Other proposed tax breaks as part of the Arctic package include subsidies for offshore Arctic oil and gas fields, which might receive a discounted MET rate (5% for the first 15 years or until 1% of reserves have been developed), a potential reduction in the regional land and income taxes, as well as a deduction from federal income tax at 50% of the exploration expense.
In addition, the gas MET for LNG and gas chemical projects might be zeroed out for 12 years. "The beneficiaries are likely to include the gas chemical projects of Gazprom Neft and Lukoil, as well as Novatek's future LNG project," Sberbank notes, suggesting that current tax holidays for Yamal LNG and Arctic LNG-2 of Novatek are likely to remain in place for future projects.
"The majority of LNG development licenses are owned by Novatek, but in addition, two gas chemical projects announced by Gazprom Neft and Lukoil may receive a preferential tax regime," BCS GM also wrote.
2.10 Russian sanctions on EU food cost consumer $7bn a year
Russia’s sanctions on the import of food products from the European Union (EU) is costing the Russians consumer RUB445bn ($7bn) a year, or about $50 a year per head, according to a study by economists at RANEPA and CEFIR, Kommersant reported on October 29.
And the cost is mainly bourn by consumers that account for 84% the increased costs while the food industry manufactures carries only 3% of the extra burden, the study found. Food importers carry another 13% of the burden in net losses.
Russia imposed the agri-sanctions on Europe as a tit-for-tat measure after Europe and Amercia slapped punitive sanctions on Russia following its annexation of the Crimea in May 2014.
Since then president Vladimir Putin has said the Russian sanctions on food cost Europe €100bn a year, although it is not clear where he gets this figure from. However, mutual trade between Russia and the EU has fallen by about that amount in the last five years and many EU food exporters have been badly wounded by the Russian sanctions. Previously Russia was a major export market for things like pork and fruit. High end processed food products like Italian cured meats and posh French cheese have almost entirely disappeared from Moscow shop shelves since the ban was introduced.
Russian food manufacturers have scrambled to replace the missing products, but with little success, except for products like tomatoes, pork and poultry, reports Kommersant.
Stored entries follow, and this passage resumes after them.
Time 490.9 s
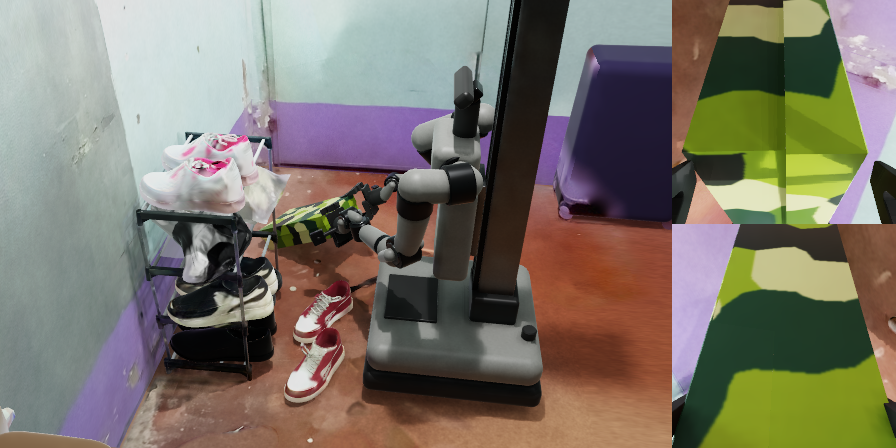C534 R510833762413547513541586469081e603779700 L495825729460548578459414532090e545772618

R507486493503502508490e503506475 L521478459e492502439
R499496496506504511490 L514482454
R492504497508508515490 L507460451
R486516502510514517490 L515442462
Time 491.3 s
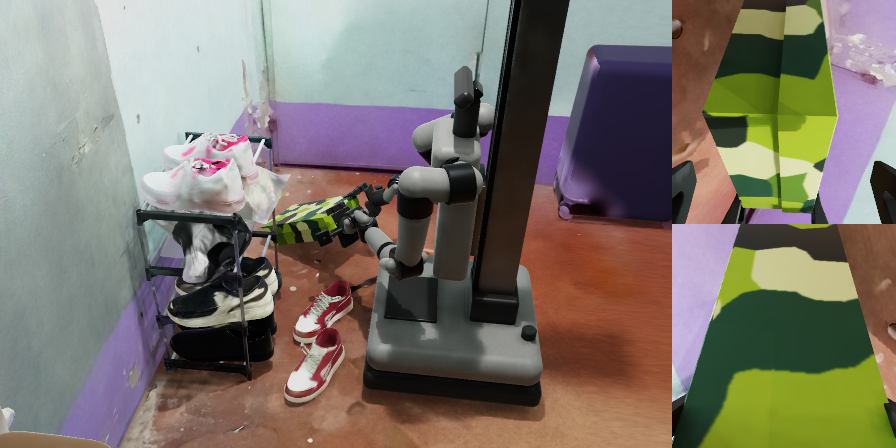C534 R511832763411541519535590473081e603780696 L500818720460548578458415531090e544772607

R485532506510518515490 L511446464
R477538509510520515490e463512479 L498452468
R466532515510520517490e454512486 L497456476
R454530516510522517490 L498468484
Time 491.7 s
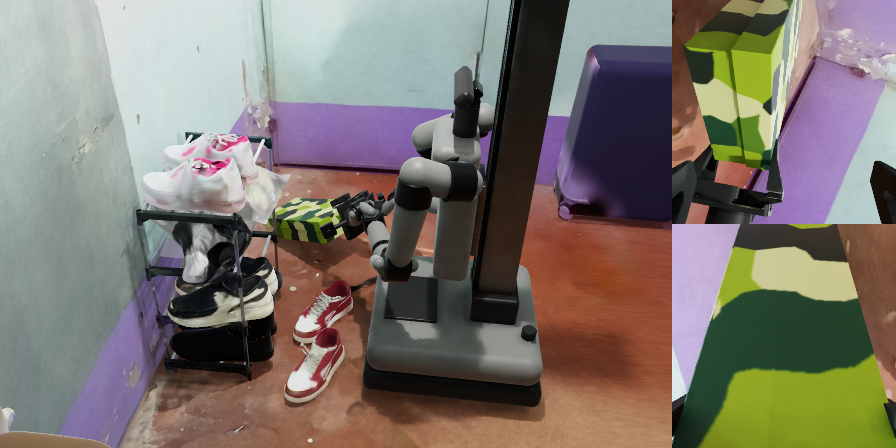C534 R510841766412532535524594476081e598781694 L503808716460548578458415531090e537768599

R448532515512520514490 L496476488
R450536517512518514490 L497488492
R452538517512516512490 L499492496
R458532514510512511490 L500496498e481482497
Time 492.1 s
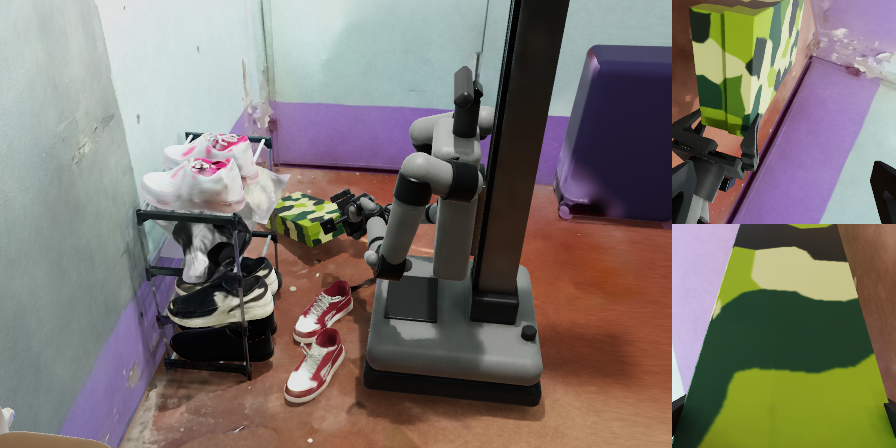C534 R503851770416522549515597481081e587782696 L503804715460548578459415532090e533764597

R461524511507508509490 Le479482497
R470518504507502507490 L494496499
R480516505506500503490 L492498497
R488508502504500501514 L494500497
In these cases the prices of good initially rose dramatically, however, since last year the volumes being produced domestically have reached a point where the prices have fallen below pre-sanction levels.
The total benefits of consumers from the import substitution of pork, poultry and tomatoes is estimated by the authors of the study at RUB75bn a year, but is no way near enough to offset the rise in prices on other goods. Most of the items on the list of sanctioned goods have not been replaced.
Amongst Russia’s friends that have stepped into the breach and increase food exports to Russia, Belarus has been the big winner seeing its exports rise by 78% in the period.